Sugathakumari stood for nature conservation and the cause of the downtrodden through her poetry and her presence
When a young Sugathakumari began writing poetry in the early 1950s, she chose to hide herself behind a pseudonym, until she was discovered by poet N.V. Krishna Warrier. But in the decades that followed, until her passing away at the age of 86 on Wednesday, she lived a life much more public than most other poets of her generation, being in the forefront of many an environmental and social movement, with her poetry and her presence.

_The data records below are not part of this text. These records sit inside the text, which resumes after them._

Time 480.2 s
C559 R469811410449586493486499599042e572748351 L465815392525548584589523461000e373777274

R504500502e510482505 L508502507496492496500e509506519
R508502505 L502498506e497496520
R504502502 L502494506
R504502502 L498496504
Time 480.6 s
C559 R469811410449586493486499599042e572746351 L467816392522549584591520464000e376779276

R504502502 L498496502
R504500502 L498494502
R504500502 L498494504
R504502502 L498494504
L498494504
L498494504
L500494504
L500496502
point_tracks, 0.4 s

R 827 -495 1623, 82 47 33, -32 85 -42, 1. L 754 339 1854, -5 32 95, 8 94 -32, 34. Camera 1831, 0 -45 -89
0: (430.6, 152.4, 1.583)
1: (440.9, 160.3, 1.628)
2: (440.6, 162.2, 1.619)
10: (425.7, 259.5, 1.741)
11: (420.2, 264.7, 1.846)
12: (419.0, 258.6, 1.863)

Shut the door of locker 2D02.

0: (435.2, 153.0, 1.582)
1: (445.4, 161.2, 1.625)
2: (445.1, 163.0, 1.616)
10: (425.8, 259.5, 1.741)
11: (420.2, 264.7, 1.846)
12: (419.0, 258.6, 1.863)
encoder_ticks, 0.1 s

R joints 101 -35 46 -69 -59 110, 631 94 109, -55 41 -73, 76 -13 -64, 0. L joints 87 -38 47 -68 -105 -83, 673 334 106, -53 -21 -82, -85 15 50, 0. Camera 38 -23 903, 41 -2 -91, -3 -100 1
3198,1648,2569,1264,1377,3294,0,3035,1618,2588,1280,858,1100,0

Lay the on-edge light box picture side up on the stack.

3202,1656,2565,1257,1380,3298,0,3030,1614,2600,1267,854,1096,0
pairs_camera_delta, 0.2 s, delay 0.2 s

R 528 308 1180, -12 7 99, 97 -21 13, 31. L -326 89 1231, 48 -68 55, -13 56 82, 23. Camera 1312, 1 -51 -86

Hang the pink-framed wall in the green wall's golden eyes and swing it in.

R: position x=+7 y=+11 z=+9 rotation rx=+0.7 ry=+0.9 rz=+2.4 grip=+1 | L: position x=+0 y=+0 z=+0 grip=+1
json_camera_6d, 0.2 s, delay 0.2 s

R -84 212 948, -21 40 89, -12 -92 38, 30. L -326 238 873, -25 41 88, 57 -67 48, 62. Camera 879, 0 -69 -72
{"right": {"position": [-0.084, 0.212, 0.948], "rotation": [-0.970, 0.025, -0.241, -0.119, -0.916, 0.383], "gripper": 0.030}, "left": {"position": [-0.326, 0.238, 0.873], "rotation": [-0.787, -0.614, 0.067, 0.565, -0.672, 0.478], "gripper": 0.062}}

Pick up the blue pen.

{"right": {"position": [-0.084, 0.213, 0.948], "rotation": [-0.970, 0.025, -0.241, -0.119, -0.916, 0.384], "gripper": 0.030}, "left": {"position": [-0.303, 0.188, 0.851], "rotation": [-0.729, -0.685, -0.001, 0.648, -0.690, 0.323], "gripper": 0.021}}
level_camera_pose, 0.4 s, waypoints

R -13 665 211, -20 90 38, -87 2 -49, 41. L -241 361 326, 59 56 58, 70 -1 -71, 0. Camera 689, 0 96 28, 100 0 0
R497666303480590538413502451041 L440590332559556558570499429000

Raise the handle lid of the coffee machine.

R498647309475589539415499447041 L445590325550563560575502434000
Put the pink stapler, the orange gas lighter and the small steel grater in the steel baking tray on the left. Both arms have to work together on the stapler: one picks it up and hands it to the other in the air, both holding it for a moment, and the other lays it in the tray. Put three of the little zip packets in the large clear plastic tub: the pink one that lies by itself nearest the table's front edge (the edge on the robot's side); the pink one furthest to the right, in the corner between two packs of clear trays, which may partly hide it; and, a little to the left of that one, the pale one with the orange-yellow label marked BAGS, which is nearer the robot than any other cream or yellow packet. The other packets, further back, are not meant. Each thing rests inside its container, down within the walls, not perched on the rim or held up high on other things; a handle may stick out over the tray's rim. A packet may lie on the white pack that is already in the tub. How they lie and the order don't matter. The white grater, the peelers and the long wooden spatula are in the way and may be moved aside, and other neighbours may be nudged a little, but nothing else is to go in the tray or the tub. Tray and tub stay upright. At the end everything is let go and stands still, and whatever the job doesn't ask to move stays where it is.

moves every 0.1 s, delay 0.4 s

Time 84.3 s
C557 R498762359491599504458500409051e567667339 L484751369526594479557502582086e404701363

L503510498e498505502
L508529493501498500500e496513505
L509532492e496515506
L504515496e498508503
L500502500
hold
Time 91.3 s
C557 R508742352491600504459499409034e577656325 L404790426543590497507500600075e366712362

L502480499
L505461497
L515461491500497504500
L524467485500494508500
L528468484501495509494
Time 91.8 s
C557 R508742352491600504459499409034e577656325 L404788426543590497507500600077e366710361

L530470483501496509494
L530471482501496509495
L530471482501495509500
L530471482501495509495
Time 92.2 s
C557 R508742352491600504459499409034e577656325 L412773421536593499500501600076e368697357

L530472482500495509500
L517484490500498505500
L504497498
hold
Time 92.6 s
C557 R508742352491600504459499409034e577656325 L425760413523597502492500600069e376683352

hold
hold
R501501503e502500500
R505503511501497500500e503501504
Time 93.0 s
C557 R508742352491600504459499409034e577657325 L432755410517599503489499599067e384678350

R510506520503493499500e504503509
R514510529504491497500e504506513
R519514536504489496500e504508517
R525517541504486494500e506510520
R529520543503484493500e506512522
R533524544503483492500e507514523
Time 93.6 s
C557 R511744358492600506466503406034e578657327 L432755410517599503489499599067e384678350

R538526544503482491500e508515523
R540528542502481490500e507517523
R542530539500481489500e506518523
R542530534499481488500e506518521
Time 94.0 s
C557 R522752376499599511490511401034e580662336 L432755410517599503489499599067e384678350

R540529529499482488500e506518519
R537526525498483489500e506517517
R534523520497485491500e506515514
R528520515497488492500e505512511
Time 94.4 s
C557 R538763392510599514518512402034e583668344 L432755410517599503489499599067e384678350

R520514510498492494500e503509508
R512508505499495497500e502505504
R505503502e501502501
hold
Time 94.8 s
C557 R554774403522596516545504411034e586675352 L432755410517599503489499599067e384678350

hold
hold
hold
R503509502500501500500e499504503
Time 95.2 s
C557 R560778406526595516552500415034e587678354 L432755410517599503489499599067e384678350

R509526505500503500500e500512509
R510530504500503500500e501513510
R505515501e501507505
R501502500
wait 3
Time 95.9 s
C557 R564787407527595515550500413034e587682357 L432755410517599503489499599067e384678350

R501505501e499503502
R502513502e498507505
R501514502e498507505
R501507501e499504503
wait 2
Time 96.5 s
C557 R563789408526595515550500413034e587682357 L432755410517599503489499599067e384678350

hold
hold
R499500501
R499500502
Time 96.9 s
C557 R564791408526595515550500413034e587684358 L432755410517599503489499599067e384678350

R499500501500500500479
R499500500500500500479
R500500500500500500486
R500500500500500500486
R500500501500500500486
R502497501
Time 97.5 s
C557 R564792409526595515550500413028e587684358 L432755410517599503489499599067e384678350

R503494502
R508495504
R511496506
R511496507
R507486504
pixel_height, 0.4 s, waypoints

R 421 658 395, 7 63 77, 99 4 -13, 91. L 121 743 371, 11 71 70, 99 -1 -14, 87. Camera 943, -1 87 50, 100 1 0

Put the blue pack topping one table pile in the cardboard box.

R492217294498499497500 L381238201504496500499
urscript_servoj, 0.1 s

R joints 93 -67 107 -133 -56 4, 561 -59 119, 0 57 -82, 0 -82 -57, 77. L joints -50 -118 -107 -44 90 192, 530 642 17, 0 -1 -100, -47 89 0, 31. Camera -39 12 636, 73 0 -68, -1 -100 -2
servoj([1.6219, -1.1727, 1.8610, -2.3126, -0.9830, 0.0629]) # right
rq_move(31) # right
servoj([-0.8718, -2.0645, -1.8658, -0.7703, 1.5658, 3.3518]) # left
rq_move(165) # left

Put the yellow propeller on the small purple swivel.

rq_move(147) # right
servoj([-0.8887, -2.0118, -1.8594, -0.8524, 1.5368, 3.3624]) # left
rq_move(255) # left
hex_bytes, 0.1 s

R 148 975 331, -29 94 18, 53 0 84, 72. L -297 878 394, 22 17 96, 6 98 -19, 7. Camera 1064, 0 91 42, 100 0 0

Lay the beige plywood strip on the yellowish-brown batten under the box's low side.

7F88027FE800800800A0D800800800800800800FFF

Born in Aranmula in 1934, the early sparks of language and concern for society came from her father Bodheswaran, poet and social reformer who took part in Vaikom Satyagraha and the freedom struggle and her mother Karthyayini Amma, a Sanskrit scholar. In those early days, her poetry was filled with romantic themes, with her devotion for Krishna coming through in some of these works. Yet, the sorrow and pathos that marked much of her poetry were visible in the early days too.
Saviour of Silent Valley
Nature as a theme began entering her poetry when she became involved with the Save Silent Valley Movement of the 1970s, spearheaded by John C. Jacob, M.K. Prasad and others. Her Marathinu Sthuthi (Ode to a tree) became the movement’s anthem. The movement led to shelving of the proposed hydroelectric dam project which would have destroyed the evergreen forest. Sugathakumari later became part of several environmental protest movements in the State, with the most notable in recent times being the protest against the Aranmula airport, which was proposed to be built after reclaiming paddy fields.
A shelter for women
In 1986, a visit to the Government Mental Hospital at Oolanpara here, during which she witnessed the appalling living conditions of the inmates, led her to launch Abhaya, an organisation for destitute women and mental health patients.
“Young women were stuffed inside box-like cells. Many of them were naked and others were in dirty clothes. I left the place in tears. That was the second turning point in my life, after the Silent Valley agitation,” Sugathakumari told The Hindu in 2016.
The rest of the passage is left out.